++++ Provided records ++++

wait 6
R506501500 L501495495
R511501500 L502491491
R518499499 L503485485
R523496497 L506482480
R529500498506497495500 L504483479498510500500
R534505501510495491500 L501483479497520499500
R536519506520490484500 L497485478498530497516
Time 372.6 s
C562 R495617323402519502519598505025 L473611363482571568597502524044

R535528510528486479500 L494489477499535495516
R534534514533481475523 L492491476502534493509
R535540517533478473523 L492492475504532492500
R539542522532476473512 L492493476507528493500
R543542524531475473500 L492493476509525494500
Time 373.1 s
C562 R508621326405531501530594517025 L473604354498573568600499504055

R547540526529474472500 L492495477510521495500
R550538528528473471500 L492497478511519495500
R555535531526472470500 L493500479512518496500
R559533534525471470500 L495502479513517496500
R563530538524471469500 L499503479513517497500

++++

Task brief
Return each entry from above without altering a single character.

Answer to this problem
wait 6
R506501500 L501495495
R511501500 L502491491
R518499499 L503485485
R523496497 L506482480
R529500498506497495500 L504483479498510500500
R534505501510495491500 L501483479497520499500
R536519506520490484500 L497485478498530497516
Time 372.6 s
C562 R495617323402519502519598505025 L473611363482571568597502524044

R535528510528486479500 L494489477499535495516
R534534514533481475523 L492491476502534493509
R535540517533478473523 L492492475504532492500
R539542522532476473512 L492493476507528493500
R543542524531475473500 L492493476509525494500
Time 373.1 s
C562 R508621326405531501530594517025 L473604354498573568600499504055

R547540526529474472500 L492495477510521495500
R550538528528473471500 L492497478511519495500
R555535531526472470500 L493500479512518496500
R559533534525471470500 L495502479513517496500
R563530538524471469500 L499503479513517497500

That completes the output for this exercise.